Excerpt ten from Nick Alexander’s gripping 13:55 Eastern Standard Time.
Catch up | Part one Eight Million | Part two Ok Sticker | Part three 13:55 Eastern Standard Time | Part four Slipping through | Part five A bus in Berlin | Part six A Really Good Decision | Part seven Yanks and Paddies | Part eight Frozen | Part nine The Slowlands
Caravan Of Hope
Cheung perches on the edge of the cold stone wall and glances back at the shack to check that Lin is out of earshot. He thinks five is too young to really understand but just in case…
The air outside is cold and his breath hangs in the air – another winter heading their way.
“I want to talk to you,” Juan said. He knows what she wants to say, and he knows that he will listen. Again. And then he will sleep on it and in the morning the spirits of the ancestors will have told him whether he should stay or go.
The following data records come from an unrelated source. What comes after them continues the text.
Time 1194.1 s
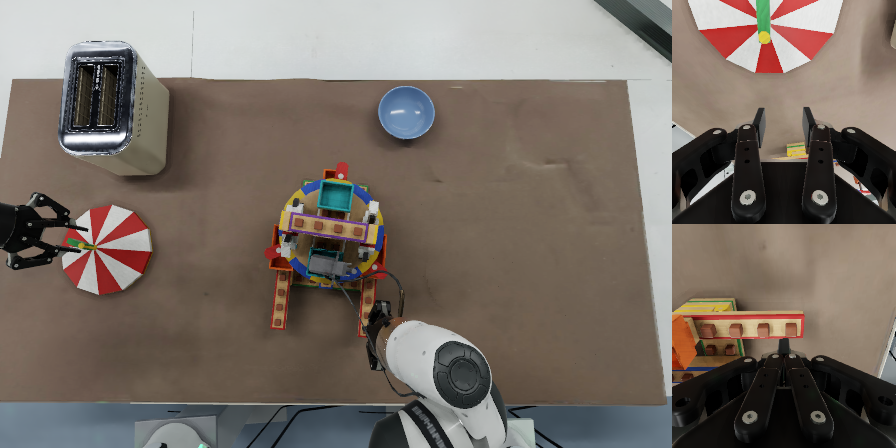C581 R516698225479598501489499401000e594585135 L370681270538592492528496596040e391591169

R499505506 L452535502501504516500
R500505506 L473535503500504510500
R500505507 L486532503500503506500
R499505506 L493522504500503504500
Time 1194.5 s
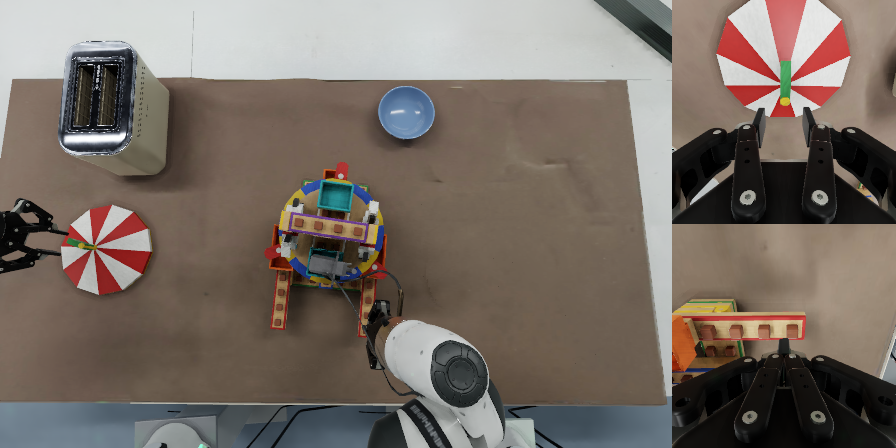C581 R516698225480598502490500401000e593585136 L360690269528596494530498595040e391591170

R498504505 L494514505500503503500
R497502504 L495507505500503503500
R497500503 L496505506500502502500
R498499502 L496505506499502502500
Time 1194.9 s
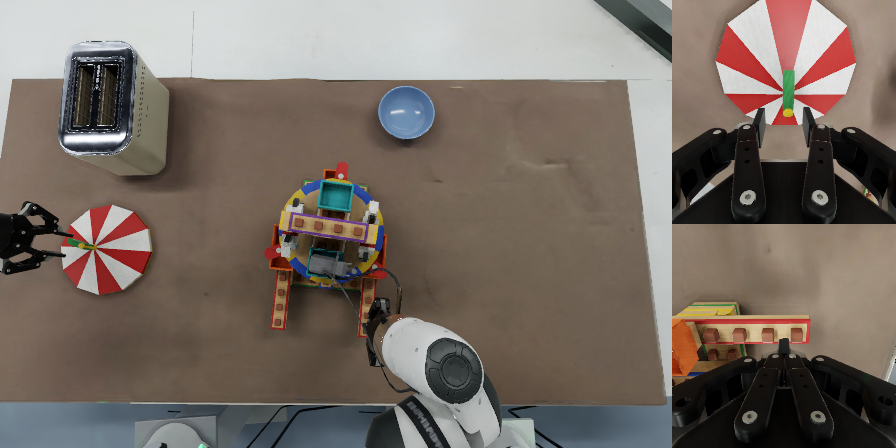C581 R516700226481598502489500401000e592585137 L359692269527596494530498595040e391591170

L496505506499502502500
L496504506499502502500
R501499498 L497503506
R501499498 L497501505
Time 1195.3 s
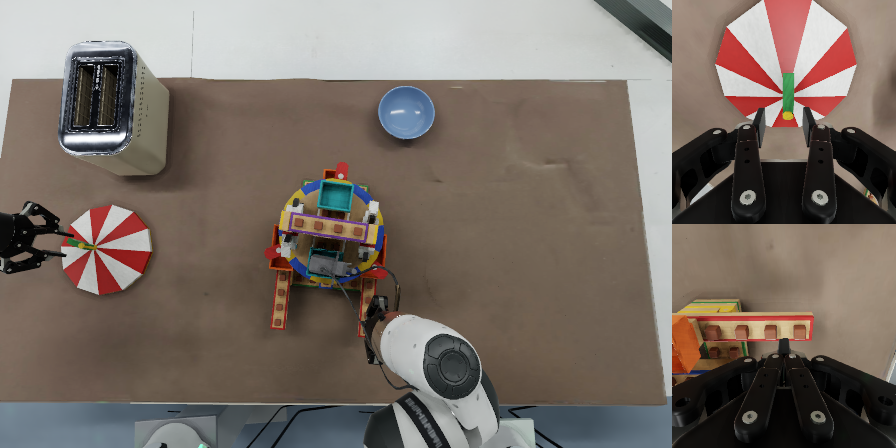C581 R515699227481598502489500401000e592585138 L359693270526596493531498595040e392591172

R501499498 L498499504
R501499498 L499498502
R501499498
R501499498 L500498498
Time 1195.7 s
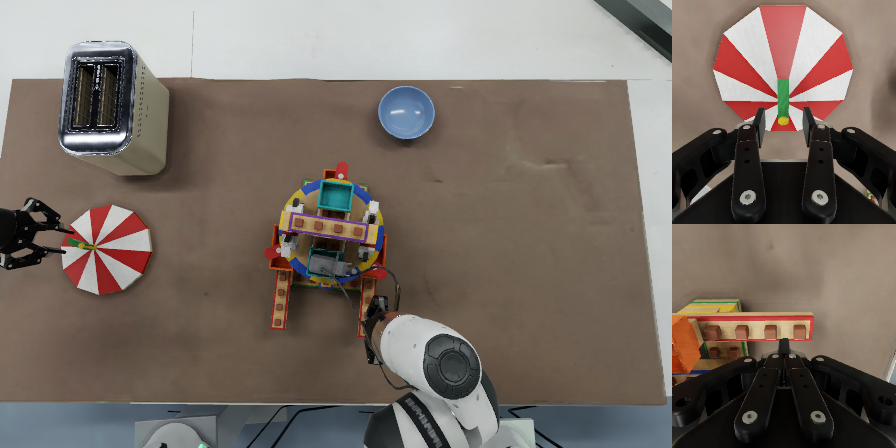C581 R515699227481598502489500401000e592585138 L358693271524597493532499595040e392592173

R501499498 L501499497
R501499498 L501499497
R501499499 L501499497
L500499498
Juan takes a seat by his side and turns towards him; her face is less than a foot from his own. Around them the Sichuan night darkens, and their ears automatically attune for the sounds of animals. There have even been sightings of leopard cats, which – as concerned as they by the coming winter – seem every year to come closer to their village.
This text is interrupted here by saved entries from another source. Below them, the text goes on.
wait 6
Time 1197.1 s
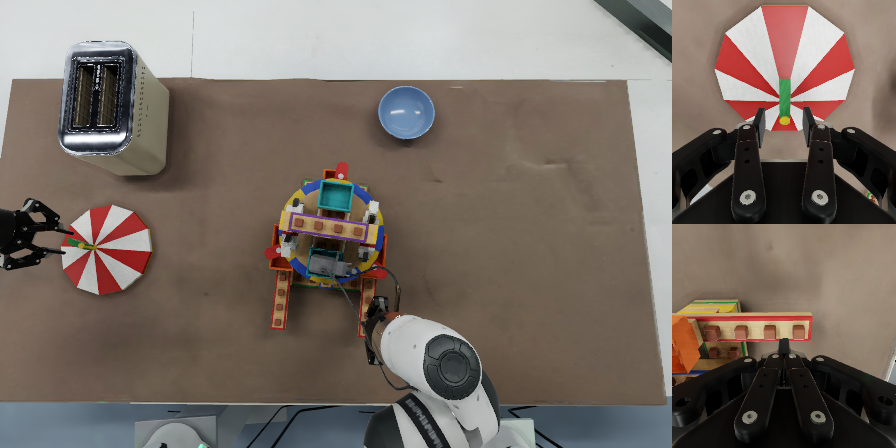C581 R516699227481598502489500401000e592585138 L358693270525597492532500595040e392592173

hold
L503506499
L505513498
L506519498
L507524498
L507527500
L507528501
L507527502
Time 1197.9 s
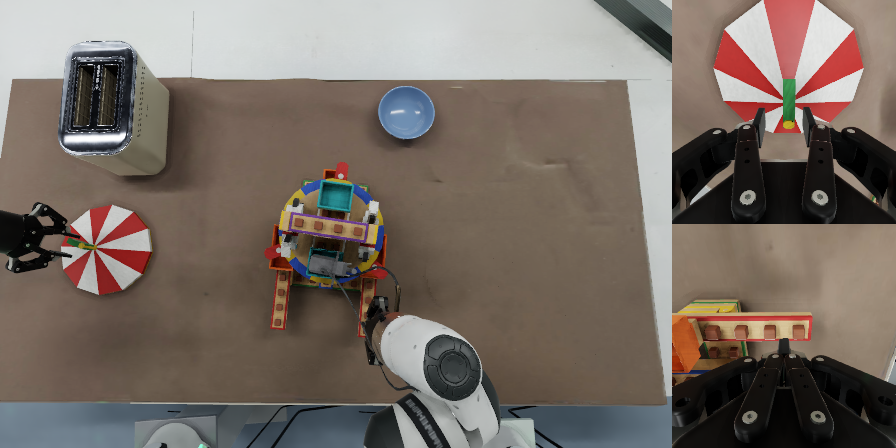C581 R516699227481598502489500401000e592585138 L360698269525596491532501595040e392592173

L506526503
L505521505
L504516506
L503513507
Juan flips the tail of her shawl behind her and reaches for Cheung’s chin, applying the slightest pressure so that he looks her in the eye. “I know you are planning something,” she says. “And I don’t want you to go; not yet.”
Cheung swallows hard and nods.
“The project people are coming soon. Mrs Zheng heard. It could be any day,” she says. “So I don’t want you disappearing on me.”
“Project!” Cheung says quietly. He shakes his head. “You still believe the government will do something for us.”
Juan nods. “Mrs Zheng says, and she always knows everything. Her son’s very well placed in the Party. They are coming, with electricity and to build a school. And not the government, the Americans, the French – charity people.”
Cheung raises an eyebrow. It’s a woman’s role to dream of a better life, to believe that things can change. And it’s a man’s role to assure survival, to take the hard decisions that need to be taken to make sure that they are alive, today and tomorrow and the day after.
“They need twenty good men from the village,” Juan is saying. “A good builder like you…”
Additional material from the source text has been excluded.